Palm, Inc. was an American manufacturer of personal digital assistants (PDAs) and other electronics. founded in 1992 by Jeff Hawkins, its popularity tended to be restricted to early adopters. Despite the company revolutionizing mobile computing, it no longer exists today. Palm’s demise was caused by poor decision-making, squandered resources, and misplaced effort. The company got stuck in the “chasm.”
Background
Palm, Inc. was an American manufacturer of personal digital assistants (PDAs) and other electronics.
The company was founded in 1992 by Jeff Hawkins, who together with Donna Dubinsky and Ed Colligan invented the Palm Pilot. The Pilot was one of the earliest and indeed most successful PDAs of its time, making the Palm brand synonymous with technology and innovation.
Although a revolutionary product, the Palm Pilot was not a mass-market consumer item and its popularity tended to be restricted to early adopters. Nevertheless, it was less than half the price and more feature-rich than its main competitor the Apple Newton.

Palm also created several versions of webOS – an operating system for smartphones, and the enyo.js HTML5 framework for apps.
Despite the company revolutionizing mobile computing, it no longer exists today. Palm’s demise was caused by poor decision-making, squandered resources, and misplaced effort.
Let’s tell that story below.
U.S Robotics Corp. acquisition
The trouble began when the Palm founders sold the company to U.S. Robotics to fund their first product launch.
Unfortunately, securing the necessary funding came with a heavy added cost. Hawkins, Dubinsky, and Colligan lost control over the company and the product forever.
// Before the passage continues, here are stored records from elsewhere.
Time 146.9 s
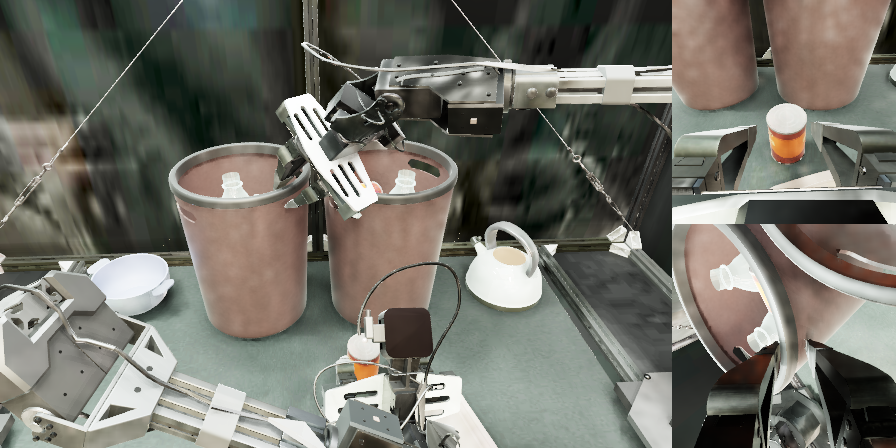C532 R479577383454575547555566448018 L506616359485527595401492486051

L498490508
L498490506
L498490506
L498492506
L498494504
One year later, U.S. Robotics was acquired by 3Com. This caused the founders to resign and launch Handspring, the developer of the first mass-market smartphone called the Treo.
Meanwhile, 3Com made Palm an independent, publicly tradeable company in March 2000.
Spin-offs, mergers, and corporate mismanagement
In January 2002, Palm made the disastrous decision to spin out its software division into an independent company called PalmSource.
Just over twelve months later, Palm merged with Handspring and became PalmOne. In a rather convoluted process, PalmOne then spent $30 million buying the Palm trademark from PalmSource and subsequently changed its name back to Palm.
This was followed by another costly decision in December 2006 where Palm paid $44 million to access the Palm OS source code it developed and once owned.
Generic products
Corporate mismanagement also changed the very culture of the company. In the early years, Palm won multiple design awards for innovation with a laser-like focus on product quality and invention.
As the company started to become more successful, it became preoccupied with corporate partnerships, new markets, and bland product launches. Indeed, Palm products became progressively more generic and uninspired as control over the company shifted from product visionaries to executives in suits.
Competition and HP acquisition
While Palm smartphones were the first of their kind, they couldn’t compete with offerings from Blackberry and then Apple. Blackberry offered internet capability instead of just email, while Apple upped the ante significantly with the release of the first iPhone in 2007.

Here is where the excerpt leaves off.